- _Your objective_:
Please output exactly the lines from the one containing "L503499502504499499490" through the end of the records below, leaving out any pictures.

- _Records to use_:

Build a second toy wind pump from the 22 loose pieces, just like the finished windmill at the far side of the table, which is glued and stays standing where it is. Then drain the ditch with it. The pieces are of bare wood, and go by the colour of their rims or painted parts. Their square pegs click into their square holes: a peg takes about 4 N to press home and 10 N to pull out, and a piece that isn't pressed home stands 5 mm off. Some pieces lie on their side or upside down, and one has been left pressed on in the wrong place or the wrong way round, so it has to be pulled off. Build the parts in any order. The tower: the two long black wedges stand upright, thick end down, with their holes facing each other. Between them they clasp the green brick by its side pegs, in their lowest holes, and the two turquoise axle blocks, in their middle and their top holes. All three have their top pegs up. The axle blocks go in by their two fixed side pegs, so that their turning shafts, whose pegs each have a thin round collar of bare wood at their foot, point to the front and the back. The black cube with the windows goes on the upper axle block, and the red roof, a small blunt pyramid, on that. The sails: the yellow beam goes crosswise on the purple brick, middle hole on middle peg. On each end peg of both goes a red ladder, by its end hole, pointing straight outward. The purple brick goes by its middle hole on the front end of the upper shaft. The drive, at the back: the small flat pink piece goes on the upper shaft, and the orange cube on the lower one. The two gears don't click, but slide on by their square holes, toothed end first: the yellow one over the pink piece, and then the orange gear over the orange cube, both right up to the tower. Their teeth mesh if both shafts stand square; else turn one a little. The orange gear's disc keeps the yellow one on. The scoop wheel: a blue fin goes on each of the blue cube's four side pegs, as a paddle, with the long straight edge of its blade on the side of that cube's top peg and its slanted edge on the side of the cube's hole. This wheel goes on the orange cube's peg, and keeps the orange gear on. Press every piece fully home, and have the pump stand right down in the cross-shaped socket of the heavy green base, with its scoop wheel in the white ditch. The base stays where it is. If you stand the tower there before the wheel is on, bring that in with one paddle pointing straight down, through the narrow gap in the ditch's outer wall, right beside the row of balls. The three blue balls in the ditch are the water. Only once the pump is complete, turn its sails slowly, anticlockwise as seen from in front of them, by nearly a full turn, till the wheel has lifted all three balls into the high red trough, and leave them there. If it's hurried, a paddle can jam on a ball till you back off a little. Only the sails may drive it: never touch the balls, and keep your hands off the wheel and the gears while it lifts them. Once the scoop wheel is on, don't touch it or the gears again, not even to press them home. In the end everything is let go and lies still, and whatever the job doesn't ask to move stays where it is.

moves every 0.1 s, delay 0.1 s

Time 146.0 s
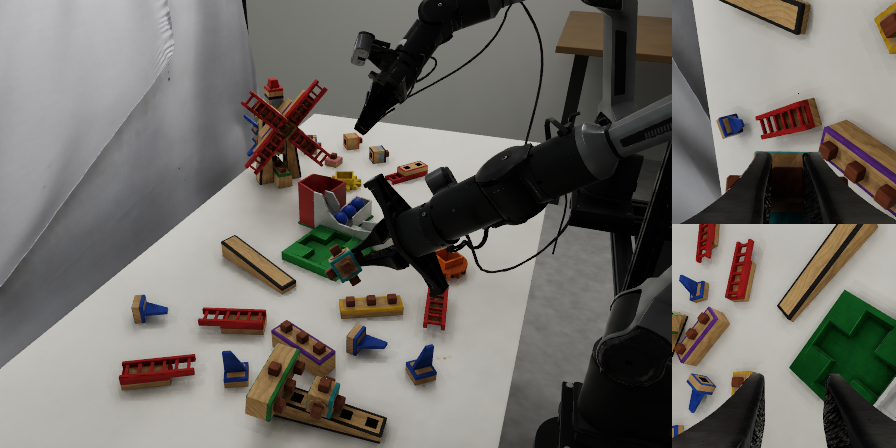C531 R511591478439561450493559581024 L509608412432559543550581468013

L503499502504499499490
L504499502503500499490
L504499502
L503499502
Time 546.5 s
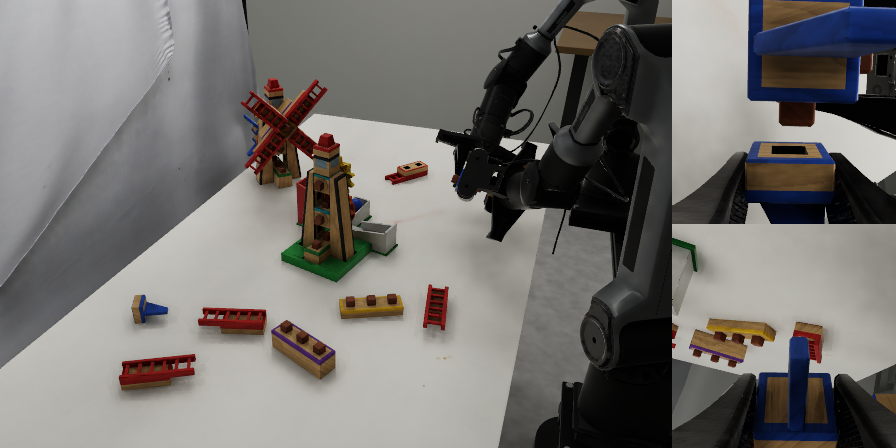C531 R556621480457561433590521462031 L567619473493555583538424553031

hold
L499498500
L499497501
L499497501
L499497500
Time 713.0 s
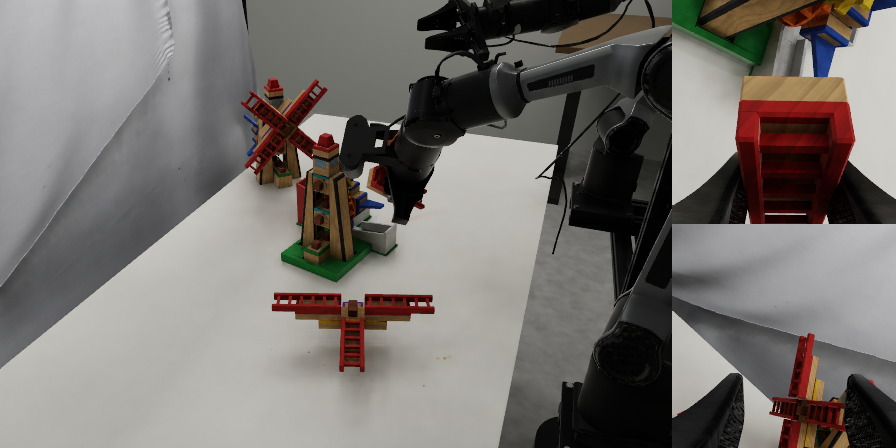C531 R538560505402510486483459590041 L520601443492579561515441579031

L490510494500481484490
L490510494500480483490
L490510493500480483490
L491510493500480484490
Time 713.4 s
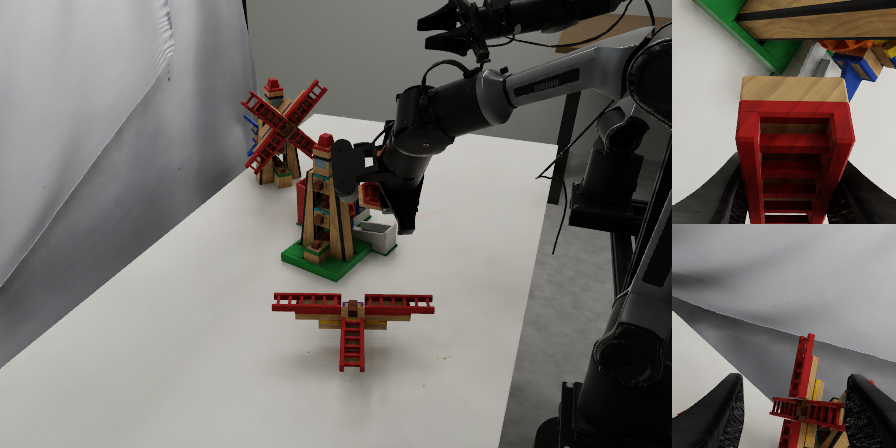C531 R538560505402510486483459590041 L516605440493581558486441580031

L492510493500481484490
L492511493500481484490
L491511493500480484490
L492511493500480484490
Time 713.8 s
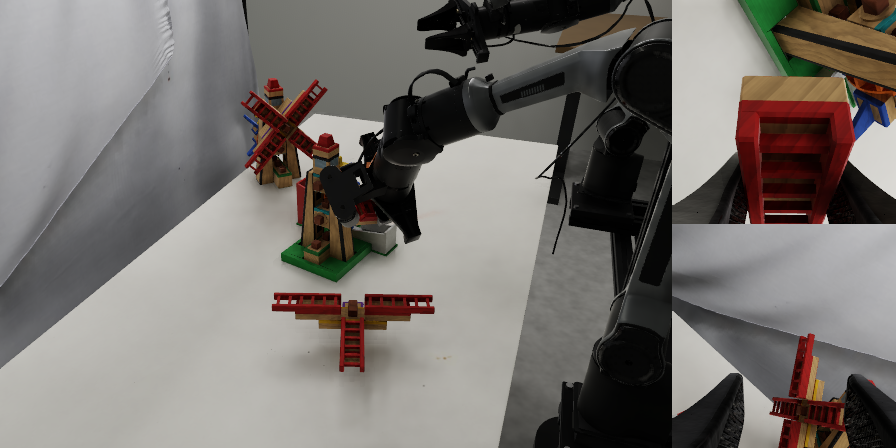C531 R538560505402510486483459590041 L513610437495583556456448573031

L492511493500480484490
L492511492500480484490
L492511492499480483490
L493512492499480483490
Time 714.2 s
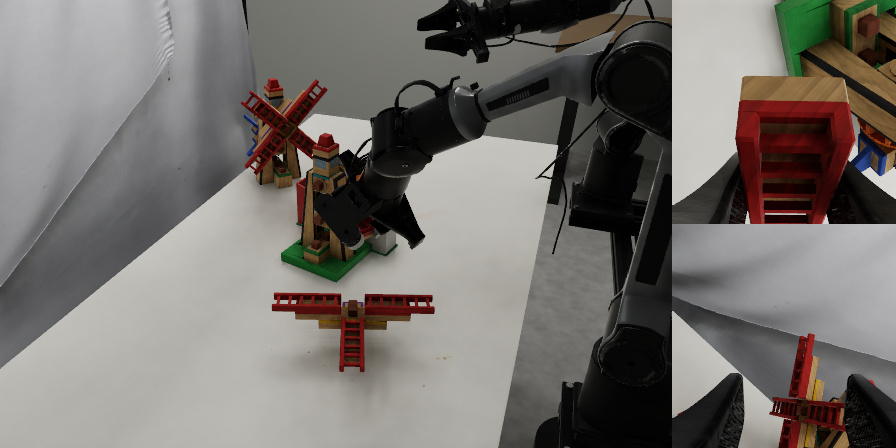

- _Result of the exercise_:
L503499502504499499490
L504499502503500499490
L504499502
L503499502
Time 546.5 s
C531 R556621480457561433590521462031 L567619473493555583538424553031

hold
L499498500
L499497501
L499497501
L499497500
Time 713.0 s
C531 R538560505402510486483459590041 L520601443492579561515441579031

L490510494500481484490
L490510494500480483490
L490510493500480483490
L491510493500480484490
Time 713.4 s
C531 R538560505402510486483459590041 L516605440493581558486441580031

L492510493500481484490
L492511493500481484490
L491511493500480484490
L492511493500480484490
Time 713.8 s
C531 R538560505402510486483459590041 L513610437495583556456448573031

L492511493500480484490
L492511492500480484490
L492511492499480483490
L493512492499480483490
Time 714.2 s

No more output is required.